Barrow - mound barrow, Carrownrush, Co. Sligo
Co. Sligo |
Barrows
On a gentle north-facing slope at Carrownrush in County Sligo, a small mound sits quietly above the Atlantic without ever having made it onto a nineteenth-century map.
The Ordnance Survey's 1837 six-inch edition, meticulous in its coverage of the Irish landscape, passed over this particular feature entirely, which suggests it was either already too worn to catch the surveyors' attention or was simply overlooked amid more conspicuous monuments in the area.

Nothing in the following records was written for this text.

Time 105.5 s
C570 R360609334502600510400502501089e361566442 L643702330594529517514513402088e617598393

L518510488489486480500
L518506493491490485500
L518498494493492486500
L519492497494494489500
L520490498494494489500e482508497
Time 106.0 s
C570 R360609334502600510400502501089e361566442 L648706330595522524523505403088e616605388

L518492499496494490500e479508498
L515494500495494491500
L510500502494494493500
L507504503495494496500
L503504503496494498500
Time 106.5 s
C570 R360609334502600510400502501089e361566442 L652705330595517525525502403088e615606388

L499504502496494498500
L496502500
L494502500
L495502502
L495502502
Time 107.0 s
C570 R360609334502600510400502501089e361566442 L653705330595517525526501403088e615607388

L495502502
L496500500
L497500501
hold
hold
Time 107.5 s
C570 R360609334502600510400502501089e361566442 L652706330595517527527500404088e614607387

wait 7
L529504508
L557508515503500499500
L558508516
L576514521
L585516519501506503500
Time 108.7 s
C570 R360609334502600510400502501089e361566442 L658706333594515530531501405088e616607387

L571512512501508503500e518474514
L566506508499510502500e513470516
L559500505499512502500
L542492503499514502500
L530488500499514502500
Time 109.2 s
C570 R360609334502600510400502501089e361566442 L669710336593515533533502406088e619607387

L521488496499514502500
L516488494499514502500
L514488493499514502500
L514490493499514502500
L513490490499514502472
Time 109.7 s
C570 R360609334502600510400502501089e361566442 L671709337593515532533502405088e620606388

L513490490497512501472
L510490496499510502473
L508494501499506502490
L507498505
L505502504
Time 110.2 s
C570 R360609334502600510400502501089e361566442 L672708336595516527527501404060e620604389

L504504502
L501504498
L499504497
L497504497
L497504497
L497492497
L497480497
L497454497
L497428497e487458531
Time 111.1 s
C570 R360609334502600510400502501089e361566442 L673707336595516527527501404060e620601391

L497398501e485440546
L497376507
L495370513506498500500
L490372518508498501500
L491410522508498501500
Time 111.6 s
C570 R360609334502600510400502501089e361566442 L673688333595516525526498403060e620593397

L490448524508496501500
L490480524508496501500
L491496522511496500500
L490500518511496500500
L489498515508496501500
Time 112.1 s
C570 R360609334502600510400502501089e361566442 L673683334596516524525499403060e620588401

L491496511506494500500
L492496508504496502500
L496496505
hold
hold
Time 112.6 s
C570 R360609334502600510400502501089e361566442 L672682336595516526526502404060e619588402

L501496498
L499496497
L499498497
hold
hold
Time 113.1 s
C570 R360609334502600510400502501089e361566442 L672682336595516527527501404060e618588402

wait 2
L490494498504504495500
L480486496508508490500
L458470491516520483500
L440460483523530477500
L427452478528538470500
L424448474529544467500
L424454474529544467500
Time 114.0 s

What survives today is a circular, flat-topped mound of earth and stone measuring roughly 6.75 metres across. A mound barrow of this kind is a burial monument, typically raised over the remains of one or more individuals during the Bronze Age, though the type persisted across a long span of prehistoric activity in Ireland. Along the western, northern, and east-south-eastern edges, a low retaining scarp, faced with large stones and boulders and standing to around 0.8 metres in height, still marks the mound's original boundary. Elsewhere, the perimeter has been levelled and only the faint outline of it remains legible in the ground. At the very centre of the flat top sits a large single boulder, which may be a remnant of a more substantial stone feature, or simply what time and disturbance have left behind. The seaward aspect of the site, looking northward over the Atlantic, is the kind of placement commonly seen in prehistoric funerary monuments along the western Irish coast, where the horizon and the water seem to have held particular significance for those who built them.